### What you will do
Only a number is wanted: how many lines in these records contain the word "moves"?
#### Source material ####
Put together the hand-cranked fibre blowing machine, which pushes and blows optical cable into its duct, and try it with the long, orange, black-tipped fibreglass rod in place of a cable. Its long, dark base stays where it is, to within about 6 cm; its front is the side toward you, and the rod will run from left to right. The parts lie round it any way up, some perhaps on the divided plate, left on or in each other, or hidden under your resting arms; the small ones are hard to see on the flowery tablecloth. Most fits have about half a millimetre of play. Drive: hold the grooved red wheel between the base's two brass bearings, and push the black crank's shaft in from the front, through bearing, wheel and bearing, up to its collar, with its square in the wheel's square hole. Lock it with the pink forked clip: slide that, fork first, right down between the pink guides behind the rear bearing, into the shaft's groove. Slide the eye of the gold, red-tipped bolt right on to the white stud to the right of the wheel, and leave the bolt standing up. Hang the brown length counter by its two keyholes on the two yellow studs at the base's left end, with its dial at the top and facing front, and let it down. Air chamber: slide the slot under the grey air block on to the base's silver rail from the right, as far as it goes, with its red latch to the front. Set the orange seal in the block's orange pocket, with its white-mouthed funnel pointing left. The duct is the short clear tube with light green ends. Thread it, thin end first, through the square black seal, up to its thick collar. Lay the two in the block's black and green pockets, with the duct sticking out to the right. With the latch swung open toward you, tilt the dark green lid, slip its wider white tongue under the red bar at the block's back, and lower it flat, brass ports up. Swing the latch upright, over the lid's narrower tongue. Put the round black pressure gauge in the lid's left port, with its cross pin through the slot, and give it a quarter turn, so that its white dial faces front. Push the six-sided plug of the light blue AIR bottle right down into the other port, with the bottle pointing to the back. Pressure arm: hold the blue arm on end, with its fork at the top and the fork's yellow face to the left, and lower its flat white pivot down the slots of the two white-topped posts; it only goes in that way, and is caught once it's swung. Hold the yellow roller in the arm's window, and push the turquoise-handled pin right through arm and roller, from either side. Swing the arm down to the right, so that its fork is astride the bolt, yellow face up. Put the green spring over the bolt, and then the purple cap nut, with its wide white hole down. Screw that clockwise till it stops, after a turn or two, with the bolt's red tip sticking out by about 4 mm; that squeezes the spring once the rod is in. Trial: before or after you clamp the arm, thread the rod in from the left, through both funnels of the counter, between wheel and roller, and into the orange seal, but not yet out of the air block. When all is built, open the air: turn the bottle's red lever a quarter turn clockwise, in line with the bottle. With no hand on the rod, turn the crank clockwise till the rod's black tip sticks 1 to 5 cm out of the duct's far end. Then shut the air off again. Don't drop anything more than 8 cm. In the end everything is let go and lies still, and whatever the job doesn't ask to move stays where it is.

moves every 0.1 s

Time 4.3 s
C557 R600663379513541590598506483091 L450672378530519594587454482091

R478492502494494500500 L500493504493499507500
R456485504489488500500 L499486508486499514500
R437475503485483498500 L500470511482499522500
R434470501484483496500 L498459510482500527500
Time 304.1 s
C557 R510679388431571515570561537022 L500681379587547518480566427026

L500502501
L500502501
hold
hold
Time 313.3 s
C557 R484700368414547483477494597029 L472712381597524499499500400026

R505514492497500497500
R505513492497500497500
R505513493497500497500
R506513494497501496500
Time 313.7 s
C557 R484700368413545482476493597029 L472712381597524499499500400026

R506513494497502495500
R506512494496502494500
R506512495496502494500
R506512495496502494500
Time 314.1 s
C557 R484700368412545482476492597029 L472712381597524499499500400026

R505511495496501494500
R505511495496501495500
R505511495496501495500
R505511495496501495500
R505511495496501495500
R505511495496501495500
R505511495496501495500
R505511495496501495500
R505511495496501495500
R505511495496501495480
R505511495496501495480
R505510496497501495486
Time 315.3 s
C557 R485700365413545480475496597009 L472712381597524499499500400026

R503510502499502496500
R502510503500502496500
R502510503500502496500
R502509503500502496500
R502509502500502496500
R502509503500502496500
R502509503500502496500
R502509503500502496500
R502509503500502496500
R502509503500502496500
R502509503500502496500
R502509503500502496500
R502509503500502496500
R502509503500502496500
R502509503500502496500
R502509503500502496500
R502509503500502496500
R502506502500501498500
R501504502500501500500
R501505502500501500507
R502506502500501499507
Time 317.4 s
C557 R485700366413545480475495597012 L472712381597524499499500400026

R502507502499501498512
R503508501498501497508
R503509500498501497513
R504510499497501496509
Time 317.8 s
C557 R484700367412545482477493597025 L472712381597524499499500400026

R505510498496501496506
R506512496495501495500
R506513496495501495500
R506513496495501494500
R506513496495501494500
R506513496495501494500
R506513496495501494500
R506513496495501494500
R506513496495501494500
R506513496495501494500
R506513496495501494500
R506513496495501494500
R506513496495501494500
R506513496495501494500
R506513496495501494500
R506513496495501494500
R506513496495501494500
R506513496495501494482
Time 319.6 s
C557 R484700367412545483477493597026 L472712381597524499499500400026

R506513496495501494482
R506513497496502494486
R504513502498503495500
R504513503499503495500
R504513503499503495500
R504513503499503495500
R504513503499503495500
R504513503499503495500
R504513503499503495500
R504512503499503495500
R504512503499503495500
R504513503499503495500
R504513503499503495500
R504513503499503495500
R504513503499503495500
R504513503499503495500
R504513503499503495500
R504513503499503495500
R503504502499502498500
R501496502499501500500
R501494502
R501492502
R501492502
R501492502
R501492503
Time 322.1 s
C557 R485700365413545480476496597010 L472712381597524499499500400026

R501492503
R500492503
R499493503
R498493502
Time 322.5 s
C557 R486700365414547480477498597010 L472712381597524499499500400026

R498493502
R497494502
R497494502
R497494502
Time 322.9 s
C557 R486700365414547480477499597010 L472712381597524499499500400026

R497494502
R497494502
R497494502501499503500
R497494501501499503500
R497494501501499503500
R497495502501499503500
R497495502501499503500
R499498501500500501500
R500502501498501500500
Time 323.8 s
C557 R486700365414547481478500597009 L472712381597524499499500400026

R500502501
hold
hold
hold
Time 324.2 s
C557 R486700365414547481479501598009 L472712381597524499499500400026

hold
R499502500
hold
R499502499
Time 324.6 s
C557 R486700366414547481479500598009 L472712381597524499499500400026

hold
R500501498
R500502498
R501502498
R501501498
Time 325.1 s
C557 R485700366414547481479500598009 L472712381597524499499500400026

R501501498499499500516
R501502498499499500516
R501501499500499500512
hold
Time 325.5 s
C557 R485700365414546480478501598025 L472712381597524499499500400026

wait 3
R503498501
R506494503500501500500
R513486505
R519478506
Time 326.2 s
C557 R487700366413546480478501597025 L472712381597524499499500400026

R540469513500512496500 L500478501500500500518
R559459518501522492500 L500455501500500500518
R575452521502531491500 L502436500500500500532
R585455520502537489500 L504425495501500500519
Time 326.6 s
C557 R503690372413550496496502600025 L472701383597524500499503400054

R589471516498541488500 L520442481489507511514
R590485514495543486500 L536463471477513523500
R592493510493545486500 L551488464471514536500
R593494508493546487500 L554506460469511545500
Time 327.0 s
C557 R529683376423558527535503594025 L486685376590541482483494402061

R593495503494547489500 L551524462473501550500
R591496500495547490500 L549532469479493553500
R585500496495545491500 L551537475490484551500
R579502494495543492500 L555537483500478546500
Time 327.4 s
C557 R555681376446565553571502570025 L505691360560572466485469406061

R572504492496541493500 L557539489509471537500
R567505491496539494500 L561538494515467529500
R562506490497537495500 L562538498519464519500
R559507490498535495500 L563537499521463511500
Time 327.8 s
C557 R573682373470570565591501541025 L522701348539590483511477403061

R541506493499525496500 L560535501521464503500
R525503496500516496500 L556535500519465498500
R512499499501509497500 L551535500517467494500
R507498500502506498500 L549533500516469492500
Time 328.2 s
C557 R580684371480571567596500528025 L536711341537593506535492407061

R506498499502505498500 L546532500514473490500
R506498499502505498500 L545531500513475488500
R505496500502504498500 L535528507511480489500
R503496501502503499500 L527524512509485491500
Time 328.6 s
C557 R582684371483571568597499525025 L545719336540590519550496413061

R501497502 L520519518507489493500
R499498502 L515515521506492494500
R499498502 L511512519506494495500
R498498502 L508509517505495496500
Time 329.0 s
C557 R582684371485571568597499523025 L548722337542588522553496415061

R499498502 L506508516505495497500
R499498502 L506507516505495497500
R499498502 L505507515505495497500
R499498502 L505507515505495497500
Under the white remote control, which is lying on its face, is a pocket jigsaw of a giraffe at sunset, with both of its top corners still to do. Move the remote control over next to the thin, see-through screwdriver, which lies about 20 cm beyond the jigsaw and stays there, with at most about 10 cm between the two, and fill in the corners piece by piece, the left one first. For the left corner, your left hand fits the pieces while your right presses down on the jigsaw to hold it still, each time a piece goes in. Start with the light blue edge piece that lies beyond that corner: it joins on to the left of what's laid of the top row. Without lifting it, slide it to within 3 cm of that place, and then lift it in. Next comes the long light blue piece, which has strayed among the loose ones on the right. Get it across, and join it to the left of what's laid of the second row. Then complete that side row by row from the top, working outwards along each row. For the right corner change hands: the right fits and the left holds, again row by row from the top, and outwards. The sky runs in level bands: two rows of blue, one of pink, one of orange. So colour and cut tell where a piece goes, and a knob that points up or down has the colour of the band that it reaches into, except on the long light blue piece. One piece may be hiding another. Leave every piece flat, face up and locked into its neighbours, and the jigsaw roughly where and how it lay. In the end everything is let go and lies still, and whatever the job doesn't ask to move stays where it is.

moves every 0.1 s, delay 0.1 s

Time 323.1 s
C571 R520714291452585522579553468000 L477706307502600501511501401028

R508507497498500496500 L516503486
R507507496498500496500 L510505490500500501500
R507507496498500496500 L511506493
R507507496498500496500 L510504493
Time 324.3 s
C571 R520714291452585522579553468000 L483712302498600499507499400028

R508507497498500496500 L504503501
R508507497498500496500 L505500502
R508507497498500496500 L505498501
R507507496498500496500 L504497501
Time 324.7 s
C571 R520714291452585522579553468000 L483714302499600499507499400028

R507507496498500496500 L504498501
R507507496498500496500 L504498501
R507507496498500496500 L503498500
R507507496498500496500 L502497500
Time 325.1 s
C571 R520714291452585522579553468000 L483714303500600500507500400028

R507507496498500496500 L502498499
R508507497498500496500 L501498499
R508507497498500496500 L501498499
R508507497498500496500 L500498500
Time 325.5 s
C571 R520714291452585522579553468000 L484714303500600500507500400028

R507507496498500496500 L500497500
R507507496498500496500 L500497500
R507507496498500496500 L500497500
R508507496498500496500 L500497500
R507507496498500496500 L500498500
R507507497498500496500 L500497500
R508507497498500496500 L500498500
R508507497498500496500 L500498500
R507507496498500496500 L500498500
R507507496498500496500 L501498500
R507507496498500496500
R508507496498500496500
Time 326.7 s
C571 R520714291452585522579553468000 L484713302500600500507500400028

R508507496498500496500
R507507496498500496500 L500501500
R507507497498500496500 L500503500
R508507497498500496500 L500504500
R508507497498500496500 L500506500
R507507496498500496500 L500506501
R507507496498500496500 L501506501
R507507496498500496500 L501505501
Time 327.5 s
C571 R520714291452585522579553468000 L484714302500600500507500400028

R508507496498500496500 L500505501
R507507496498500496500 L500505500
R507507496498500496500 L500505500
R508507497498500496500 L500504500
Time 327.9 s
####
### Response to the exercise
2